Most importantly, you don’t have to wait for the Kaggle community to take an interest in your company or your data. You can start working with what you have today: run analytics on your own data, train models on your own data, identify repeats, anomalies, and patterns. Where it used to take years of experimentation and expensive consulting, today all you need is initiative, an LLM, an open approach to data, and a willingness to learn.
- To build a machine learning algorithm, which will predict passenger survival rates based on the train.csv passenger training dataset let’s ask LLM to solve this problem for us:
Based on the Titanic passenger training dataset, build a machine learning model to predict survivability ⏎
![]() |
The resulting code from LLM (Fig. 9.2-10) loads Titanic passenger data, cleans it, converts categorical variables (e.g., gender to numeric format), and trains the model through the RandomForestClassifier algorithm to predict whether a passenger survived or not (we will talk more about popular algorithms in the following chapters).
The code separates the training data into training and test sets (Kaggle’s website has already created ready-made test.csv (Fig. 9.2-7) and train.csv (Fig. 9.2-6) for training, then the model is trained on the training data and tested on the test data to see how good a particular prediction model is. After training, the test data from test.csv (with real data about those who survived or did not survive) is fed into the model and it predicts who survived and who did not. In our case, the accuracy of our machine learning model is about 80%, which shows that it captures the patterns quite well.
Machine learning can be compared to a child trying to fit a rectangular block into a round hole.

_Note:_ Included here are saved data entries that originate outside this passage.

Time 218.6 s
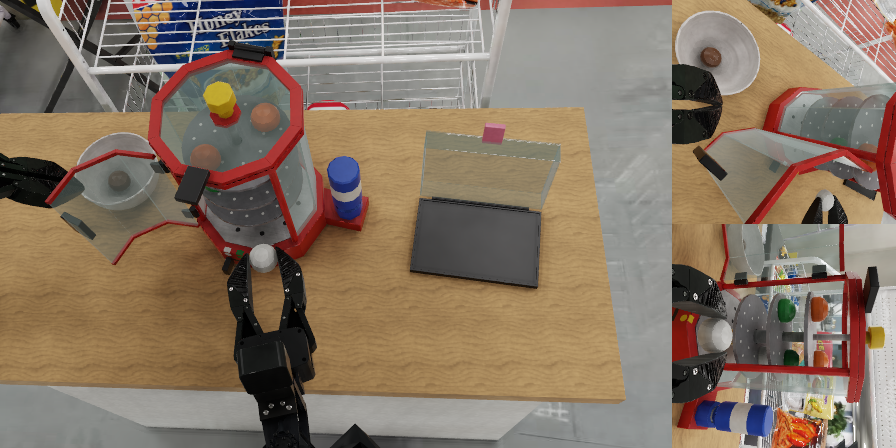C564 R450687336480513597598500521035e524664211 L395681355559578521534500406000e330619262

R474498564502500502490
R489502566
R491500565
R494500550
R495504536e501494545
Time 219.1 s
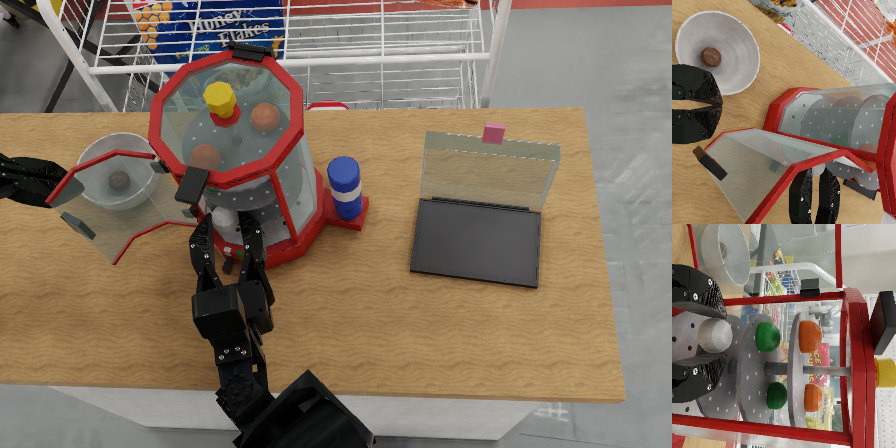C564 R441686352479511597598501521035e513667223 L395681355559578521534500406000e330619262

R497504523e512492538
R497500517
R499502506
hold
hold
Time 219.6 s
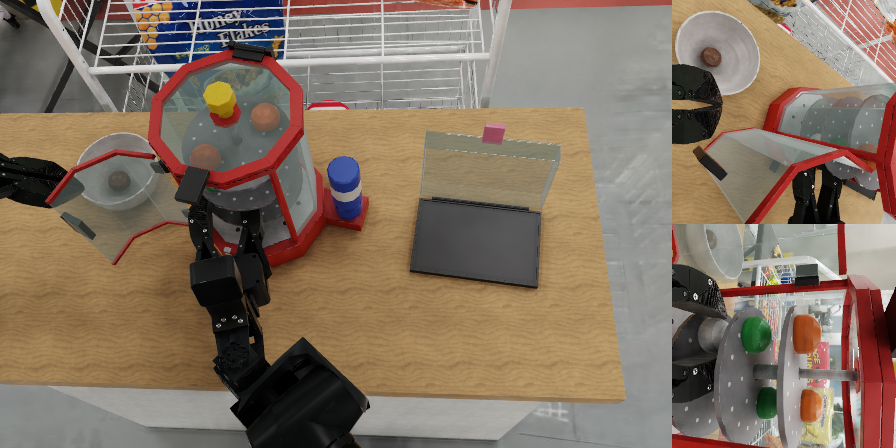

In the initial stages, the algorithm tries many approaches, encountering errors and inconsistencies. This process may seem inefficient, but it provides important learning: by analyzing each error, the model improves its predictions and makes increasingly accurate decisions.
Now this model (Fig. 9.2-10) can be used to predict the survival rate of new passengers and for example, if you feed it with passenger information using the model.predict function the parameters: “male”, “3rd class”, “25 years old”, “no relatives on board”, the model will produce a prediction – that the passenger with 80% probability will not survive the catastrophe if he was on the Titanic ship in 1912 (Fig. 9.2-11).

The Titanic passenger survival prediction model illustrates a much broader concept: every day, thousands of professionals in the construction industry make similar “dual” decisions – the life or death of a decision, a project, an estimate, a tool, profit or loss, safety or risk. As in the Titanic example, where the outcome depended on factors (gender, age, class), in construction each aspect of the decision is influenced by many of its own factors and variables (columns of tables): cost of materials, skill of workers, timing, weather, logistics, technical risks, comments and hundreds of thousands of other parameters.
In the construction industry, machine learning follows the same principles as in other fields: models are trained on historical data – from projects, contracts, estimates – to test various hypotheses and find the most effective solutions. This process is much like teaching a child through trial and error: with each cycle, the models adapt and become more accurate.
The use of accumulated data opens up new horizons for construction. Instead of time-consuming manual calculations, models can be trained that can predict key characteristics of future projects with a high degree of accuracy. In this way, predictive analytics transforms the construction industry into a space where you can not only plan, but also confidently predict developments.